You have pride in your business, in what you have created and built over the years. For ego reasons alone, when you sell your business, you do so wanting to see your company survive and thrive. There are more reasons too for not wanting a buyer to run the business into the ground, especially if you as the seller are financing part of the purchase price.
Before proceeding here, I want you to get past the common knee-jerk reaction to the mere mention of the term “seller financing.” Seller financing is a common piece of the package of a successful business sale and can provide substantial financial rewards with minimal risks to a seller. Before I can successfully convince you of the benefits of seller financing, however, I know that I need to address this common fear – what happens if the new buyer runs the company into the ground?
First, let’s put this fear into perspective. The buyer does not want your company to fail any more than you do. After all, they have spent their own money and time and provided you with a personal guarantee on any seller financing. A buyer has nothing to gain by your company failing. There are a lot of easier, and more pleasant, ways to lose all of your money than a failed business venture. Las Vegas, comes to mind. Let’s be honest, if you carefully vet for the right buyer and your company is as good as you have represented to the buyer, you have already taken a lot of precautions against future failure of the company.
There are two important precautions that I recommend to add additional protection against your fear (real or imagined) that the buyer will run your business into the ground. There are probably 50 more ways, but one of the most important is post-sale monitoring of monthly or quarterly reports.
As a condition of seller financing, you can stipulate that you will be monitoring the company’s progress through monthly or quarterly reporting. What type of reports are we talking about here? Well, let’s start with P&L (profit and loss), balance sheet, sales report, A/R aging(accounts receivable), just to name a few. You will know which reports will provide you with the best gauge on how the company is progressing.
When I sold my janitorial business, for instance, the sales report I wanted to receive was the number of units cleaned in a day, week and/or month. Having access to this monthly monitoring showed me a great deal about the company in “real time” and how it was surviving after the sale. I also wanted to see A/R aging to make sure the new owner wasn’t sitting on a ticking time bomb of late or potentially unpaid invoices waiting to drag him down. In the janitorial business, as in a lot of other service businesses, just because you were doing the work didn’t mean you were actually getting paid for the work. Therefore, I wanted to make sure that the purchaser understood clearly that when “Client X” went past 60 days, well, they better pick up the phone asking for payment (since that particular client had probably “lost” the invoice).
From a seller’s standpoint, it is very important for you to go through this process of continuing to review various reports long after the sale of your business. After all, you can see the signs of your business struggling far sooner than anyone else, whether your employees or the new owner. You have experience seeing signs of stress on your company and averting disaster or wouldn’t have a thriving business to sell.

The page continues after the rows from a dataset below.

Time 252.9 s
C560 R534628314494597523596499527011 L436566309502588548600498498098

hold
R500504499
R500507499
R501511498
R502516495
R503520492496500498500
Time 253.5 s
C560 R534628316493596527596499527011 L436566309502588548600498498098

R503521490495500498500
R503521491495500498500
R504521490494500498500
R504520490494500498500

The buyer knows this too. He or she knows that you will know, better than anyone, the little signs that reflect a BIG problem is lurking just around the corner. Money aside, this is one of the main reasons the buyer is begging you to “carry” the note on the business. It is not just because the buyer doesn’t have to put as much money down. Instead, the buyer wants the satisfaction that you are looking over their shoulder and will help them along the way, particularly in the first year or two of the transition phase.
I’m not talking about you overstepping your bounds, telling them what color to paint the bathroom or how to arrange the furniture, but it is your job to help them understand little things that could potentially turn into major problems if left alone. Remember, success for them is also success for your investment in financing the seller.

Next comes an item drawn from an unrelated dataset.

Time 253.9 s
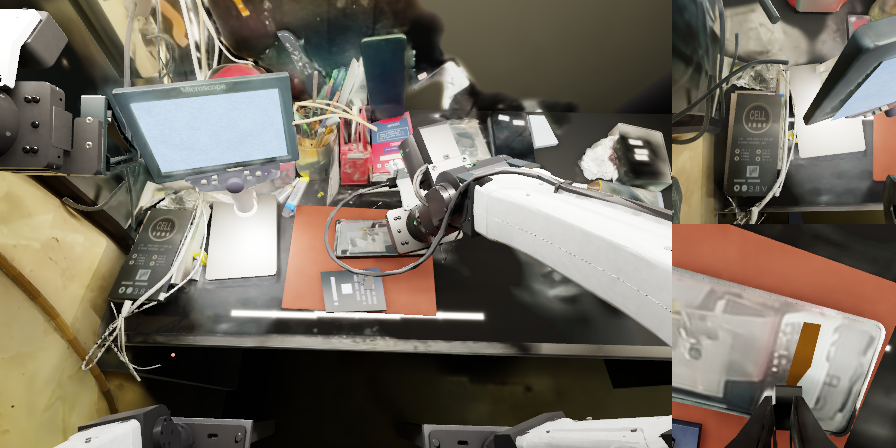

I recognize this precaution may not seem particularly attractive to you at the moment. In fact, I have had a fair number of sellers tell me that they do not want to spend time reading “those” reports once the business is sold. Why? To me, the reason is simple: They are burned out! They simply don’t want to monitor the business after they sell it. That’s understandable, but remember that you are not continuing to run the business, you are mostly monitoring your new investment, your seller’s note.
Remember, I’m not suggesting you still swing by the office every week and pick up the reports yourself. I’m not saying you should be in constant contact with the buyer after the deal is done. However, with just a simple perusal of some equally simple report(s), you can:
- make sure things are going smoothly in your absence,
- spot a potential problem quickly,
- alert the new owner to the situation, and
- hopefully, (help them) avert it.
Just a little time in reviewing reports can satisfy you that things are going well and your investment is safe. You don’t get that opportunity with most other investment opportunities. When you invest in Google, you don’t have a secretary that will call you and tell you about the new venture that the crazy president has that will literally “kill” your investment. (No, because that would be insider trading.) Yet when you sell your business, you have tons of information about the business post-closing that will protect your investment. (And it’s ALL perfectly legal!)